Oil: I like to use heart-healthy olive oil (no need for super expensive extra-virgin olive oil - save that for a use when the flavor of the oil is featured) but any vegetable oil works. A dash of nut oil (walnut, sesame, etc.) can add some depth to the flavor. Olive oil can solidify when it's refrigerated, so be sure to take your vinaigrette out of the fridge 10-15 minutes before dinner (10-15 seconds in a microwave can also do the trick) a quick shake or stir before serving and you will be ready.

Acid: Vinegar will be the main acid (balsamic, cider, red or white wine, sherry, or whatever vinegar you have on hand) Replacing a portion of the vinegar with lemon or other citrus juice is wonderful.

Seasonings: Let your imagination run wild. Some suggestions; salt, pepper, fresh garlic, nuts (I always keep a bag of pecans, walnuts, or almonds in my freezer so that it's easy to pull out 3-4 at a time without worrying about them going rancid), any fresh herbs you have in the fridge, sun dried tomatoes, Dijon or brown mustard, prepared pesto, Romano or Parmesan cheese, etc.

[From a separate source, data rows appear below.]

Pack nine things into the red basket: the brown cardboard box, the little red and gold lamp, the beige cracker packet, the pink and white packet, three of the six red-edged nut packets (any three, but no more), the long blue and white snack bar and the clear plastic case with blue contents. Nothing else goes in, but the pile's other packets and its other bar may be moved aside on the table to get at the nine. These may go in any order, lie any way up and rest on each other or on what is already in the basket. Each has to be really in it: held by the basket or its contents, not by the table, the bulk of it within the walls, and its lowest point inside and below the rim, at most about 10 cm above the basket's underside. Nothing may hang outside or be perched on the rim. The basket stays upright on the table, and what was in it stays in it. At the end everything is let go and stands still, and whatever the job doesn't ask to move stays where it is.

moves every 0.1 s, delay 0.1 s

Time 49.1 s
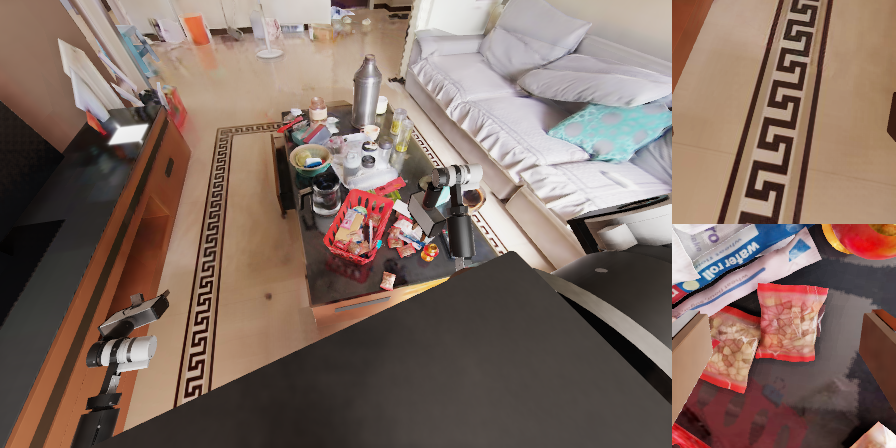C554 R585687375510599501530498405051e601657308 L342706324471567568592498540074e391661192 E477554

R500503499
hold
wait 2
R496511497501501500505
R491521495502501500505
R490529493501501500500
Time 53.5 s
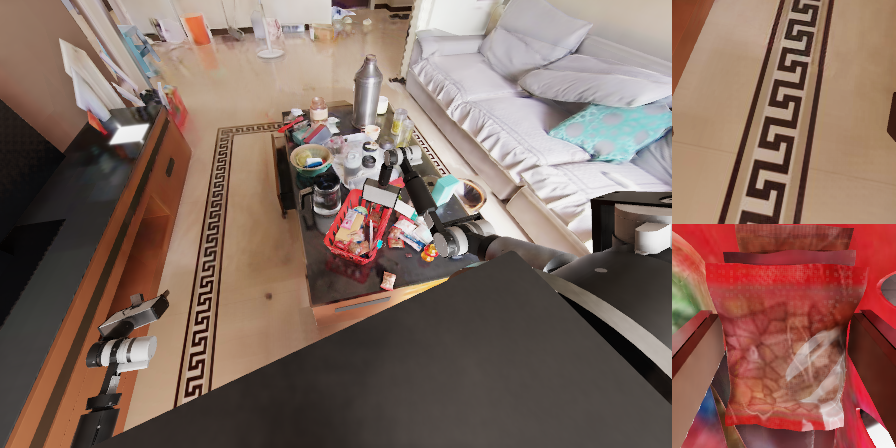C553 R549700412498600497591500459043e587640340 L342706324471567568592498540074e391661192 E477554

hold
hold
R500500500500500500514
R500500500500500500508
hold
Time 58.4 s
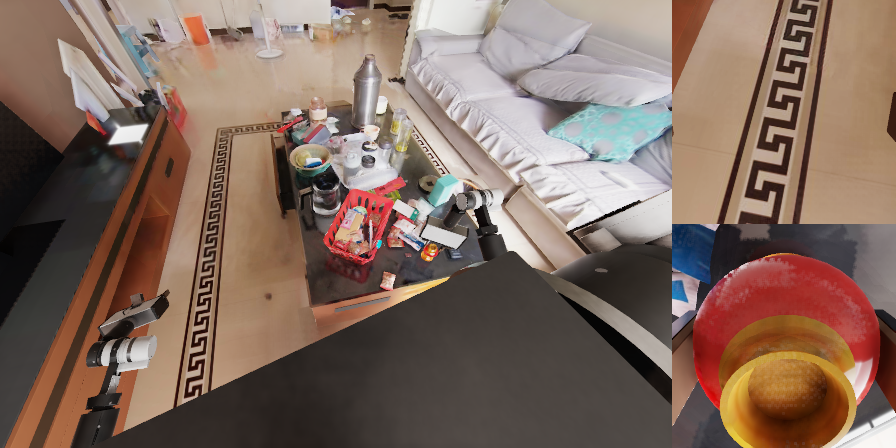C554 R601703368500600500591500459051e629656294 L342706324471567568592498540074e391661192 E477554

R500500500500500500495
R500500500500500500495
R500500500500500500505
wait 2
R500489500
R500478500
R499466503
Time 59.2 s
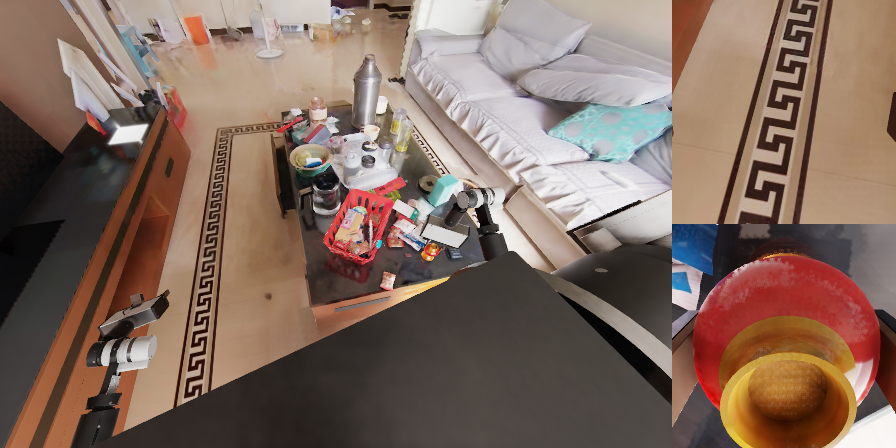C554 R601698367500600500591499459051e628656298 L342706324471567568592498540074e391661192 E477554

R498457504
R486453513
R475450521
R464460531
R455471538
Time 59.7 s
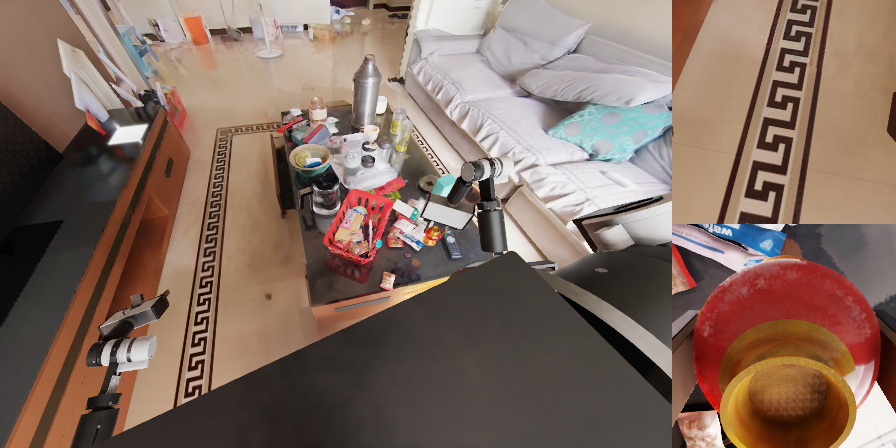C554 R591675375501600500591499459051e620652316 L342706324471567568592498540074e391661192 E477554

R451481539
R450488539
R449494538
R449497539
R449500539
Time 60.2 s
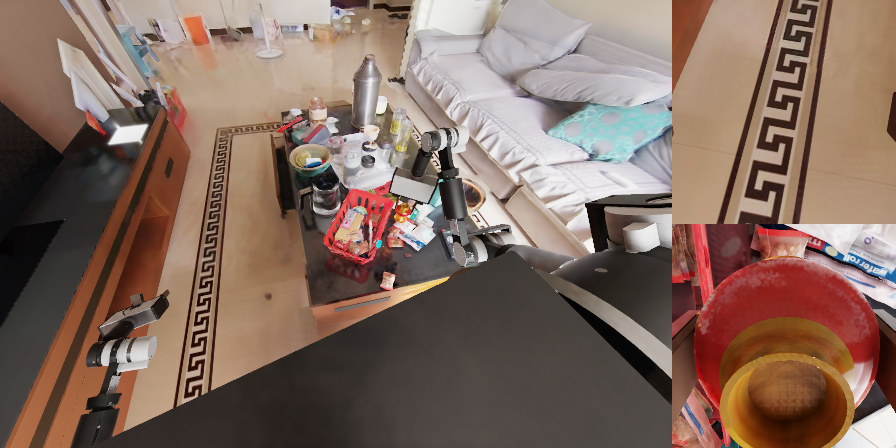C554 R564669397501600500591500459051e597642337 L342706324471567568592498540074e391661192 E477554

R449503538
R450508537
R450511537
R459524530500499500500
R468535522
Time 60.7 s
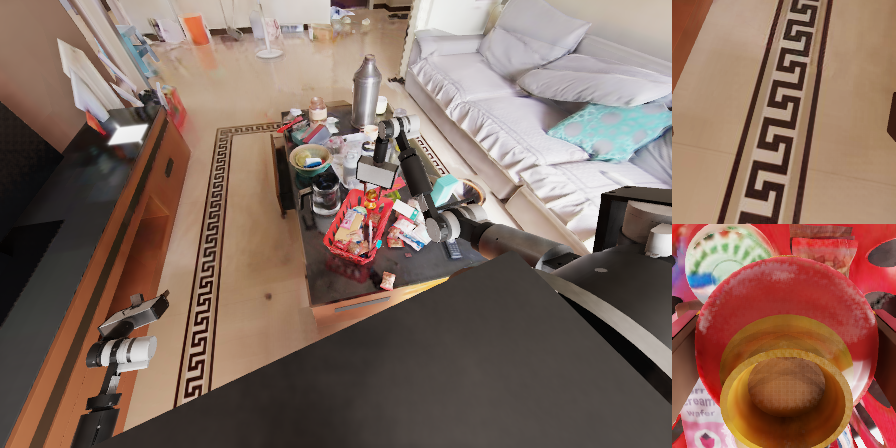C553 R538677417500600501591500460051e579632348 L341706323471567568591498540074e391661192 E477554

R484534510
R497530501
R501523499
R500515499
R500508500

Here's an example the proportions I typically use:
In a food processor, pulse 1/2 a clove of garlic with three or four almonds until the puree is a uniform consistency.

Then add
1 cup of olive oil,
1/4 cup of red wine vinegar,
1/4 cup of balsamic vinegar,
1/4 cup of lemon juice,
A hand full of fresh parsley,
2 tsp of Dijon Mustard, and
A dash of salt and pepper.

Process the vinaigrette until it has a uniform consistency, and then keep going for about 20 additional seconds to ensure that it is emulsified and will not separate. Then taste it. If it's too tart, add 1/2 tsp of sugar. Adjust any other seasonings to your taste.